The first test was supposed to come off much earlier than May. There are both commercial launches and government ones in the way, and there was the Helium pressurization issue which put some things off schedule.

Comment Re:Well... (Score 1) 108

It's said that making a mistake in manufacturing work on equipment for the Russian space program could have consequences a lot worse than just being fired.

It's true that we place more value on lives of famous astronauts lost than we place on all of those people inconveniently freezing to death because they have nowhere to sleep but our city sidewalks, etc. Nobody's holding a years-long investigation about them.

And I am totally, totally pissed off at all of the news coverage that goes to a few westerners killed on Everest compared to the 10,000 little people who got buried alive in Nepal.
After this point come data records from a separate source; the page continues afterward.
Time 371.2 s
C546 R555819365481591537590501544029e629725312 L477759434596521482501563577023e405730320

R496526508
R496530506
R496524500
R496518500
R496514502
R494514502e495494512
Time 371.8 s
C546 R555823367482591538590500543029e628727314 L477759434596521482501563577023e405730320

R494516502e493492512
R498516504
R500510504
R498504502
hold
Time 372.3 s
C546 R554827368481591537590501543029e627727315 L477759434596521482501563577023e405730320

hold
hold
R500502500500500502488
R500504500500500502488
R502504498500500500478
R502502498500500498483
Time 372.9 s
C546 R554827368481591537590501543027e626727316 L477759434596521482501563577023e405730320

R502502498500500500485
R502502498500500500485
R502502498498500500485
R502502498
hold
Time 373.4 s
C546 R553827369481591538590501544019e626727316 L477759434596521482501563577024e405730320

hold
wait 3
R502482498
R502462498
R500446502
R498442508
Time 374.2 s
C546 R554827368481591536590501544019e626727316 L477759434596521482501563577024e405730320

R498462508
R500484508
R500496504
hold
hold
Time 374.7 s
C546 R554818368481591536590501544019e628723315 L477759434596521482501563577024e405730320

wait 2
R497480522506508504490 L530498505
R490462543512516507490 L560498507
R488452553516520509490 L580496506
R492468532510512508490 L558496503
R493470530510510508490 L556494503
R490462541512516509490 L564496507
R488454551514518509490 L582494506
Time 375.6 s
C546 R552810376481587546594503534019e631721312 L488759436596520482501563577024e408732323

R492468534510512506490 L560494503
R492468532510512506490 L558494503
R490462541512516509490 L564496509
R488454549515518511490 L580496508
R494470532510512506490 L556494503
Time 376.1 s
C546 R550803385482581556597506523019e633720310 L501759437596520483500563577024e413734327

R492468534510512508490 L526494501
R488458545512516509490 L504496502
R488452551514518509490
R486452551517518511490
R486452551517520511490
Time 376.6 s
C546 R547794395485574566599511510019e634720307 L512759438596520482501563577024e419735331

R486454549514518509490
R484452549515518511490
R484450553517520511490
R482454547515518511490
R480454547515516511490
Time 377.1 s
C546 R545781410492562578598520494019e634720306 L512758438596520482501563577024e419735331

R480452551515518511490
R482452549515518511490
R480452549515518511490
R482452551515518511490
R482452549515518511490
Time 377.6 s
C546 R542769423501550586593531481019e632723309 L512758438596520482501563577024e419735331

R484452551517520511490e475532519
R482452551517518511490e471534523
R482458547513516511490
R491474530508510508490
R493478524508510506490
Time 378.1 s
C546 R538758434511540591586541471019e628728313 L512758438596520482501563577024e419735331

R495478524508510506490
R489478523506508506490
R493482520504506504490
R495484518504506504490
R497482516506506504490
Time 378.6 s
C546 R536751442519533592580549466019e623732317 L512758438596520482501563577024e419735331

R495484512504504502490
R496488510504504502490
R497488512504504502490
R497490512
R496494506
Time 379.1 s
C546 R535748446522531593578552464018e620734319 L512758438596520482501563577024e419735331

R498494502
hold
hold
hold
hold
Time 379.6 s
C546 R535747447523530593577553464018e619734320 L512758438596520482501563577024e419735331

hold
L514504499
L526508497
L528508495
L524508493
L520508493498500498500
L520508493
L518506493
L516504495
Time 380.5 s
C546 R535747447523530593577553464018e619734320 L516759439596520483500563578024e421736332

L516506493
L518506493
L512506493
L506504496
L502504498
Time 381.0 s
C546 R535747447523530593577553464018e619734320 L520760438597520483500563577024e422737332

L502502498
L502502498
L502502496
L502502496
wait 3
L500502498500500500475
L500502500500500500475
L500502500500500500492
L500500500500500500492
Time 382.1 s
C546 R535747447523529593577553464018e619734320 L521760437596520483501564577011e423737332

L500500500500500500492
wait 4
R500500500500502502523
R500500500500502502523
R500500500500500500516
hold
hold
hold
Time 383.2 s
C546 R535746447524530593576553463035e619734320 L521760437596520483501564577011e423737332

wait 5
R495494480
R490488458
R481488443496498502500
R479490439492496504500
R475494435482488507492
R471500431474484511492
But I am not sure any of this says a thing about what nation will lead in space.

Comment Re:Well... (Score 2) 108

Saturn V is the ride to orbit, not the vehicle for the astronauts. You can't just count the cost of Saturn V against the shuttle, you need to count the cost of one or more vehicles that were never built, because the Apollo would not have been sufficient to the task.

Comment Re:Elon Musk (Score 4, Informative) 108

The first big test is next week. They will do a crew escape test from a scaffold, rather than a rocket, with the Crew Dragon getting away from an assumed "exploding rocket" on its Super Draco thrusters, and landing safely for the presumed crew. I doubt the capsule is reusable for much other than drop tests after an escape, and soft ground landings for the capsule are not scheduled to be a feature until well after the start of its manned use.

There will be a full escape test after this, perhaps later this year, in which the rocket is launched and the capsule escapes at Max-Q. Something like the "Little Joe II" test for the Saturn 5 when I was a kid.

Comment Re:We need a way of keeping hams in practice (Score 4, Insightful) 141

There are more licensed hams today than ever before. Part of that is because we modernized the licensing rules and don't have a Morse code test any longer (for which I take partial credit). And they already have a commercial niche. Most of them have jobs. Many of us got those jobs because of the skill we developed through Amateur Radio. In general they pay as well or better than offering ISP service to the boonies.

We don't want to see commercial use of those frequencies, even if such use would help some folks get more equipment, because if that happened, there would not be room for Amateurs any longer.

You should consider that all of the ham HF frequencies together are smaller than one WiFi channel. And they have global range. So, if you offer a good bandwidth signal to some home in the boonies, you have potentially used up that freuquency for the whole world!